Bystander CPR on kids is increasing and is improving survival from cardiac arrest outside the hospital, according to research presented at the American Heart Association's Scientific Sessions 2015.
Researchers analyzed 2,176 children (infants to age 18) with cardiac arrest, drawn from a key national registry of 22 million people representing 29 major cities in the United States. The Cardiac Arrest Registry to Enhance Survival (CARES) registry tracks characteristics and impact of out-of-hospital cardiac arrests.
Just under half (49 percent) of children who had a cardiac arrest between January 2013 and December 2014 received bystander CPR. This is higher than previous published reports from the United States. This was associated with an 11 percent likelihood of neurologically favorable survival compared to 7 percent for children who did not receive CPR from a bystander.
The majority of children in the study were infants (62 percent) or adolescents (19 percent). Eighty-six percent of cardiac arrests occurred at home, 75 percent were not witnessed and 93 percent had a non-shockable rhythm.
Most bystander CPR was performed by a family member. Bystander CPR was more common for white children (60 percent) than for African-American children (42 percent) and Hispanic children (44 percent).
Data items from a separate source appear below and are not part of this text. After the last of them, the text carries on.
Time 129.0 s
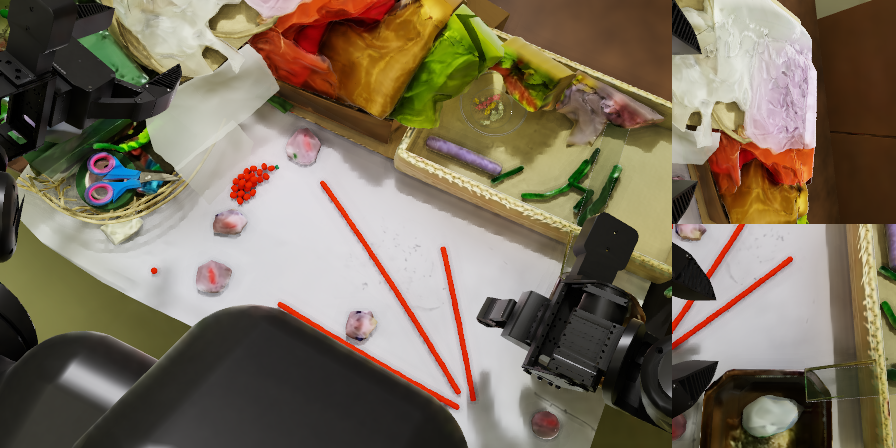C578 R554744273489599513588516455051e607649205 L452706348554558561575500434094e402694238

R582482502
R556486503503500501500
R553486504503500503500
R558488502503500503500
Though infants represent the largest age group, bystander CPR had no effect on survival.
"This lack of impact on infants suggests the need for a public health strategy to improve the use of bystander CPR," said Maryam Naim, M.D., the study's lead author and assistant professor of anesthesiology and critical care at the Children's Hospital of Philadelphia at the University of Pennsylvania.
The CARES registry involves a number of organizations for funding and tracking including the American Heart Association, American Red Cross, Emory University, the Centers for Disease Control and Prevention, and two device companies, Metronic and Zoll.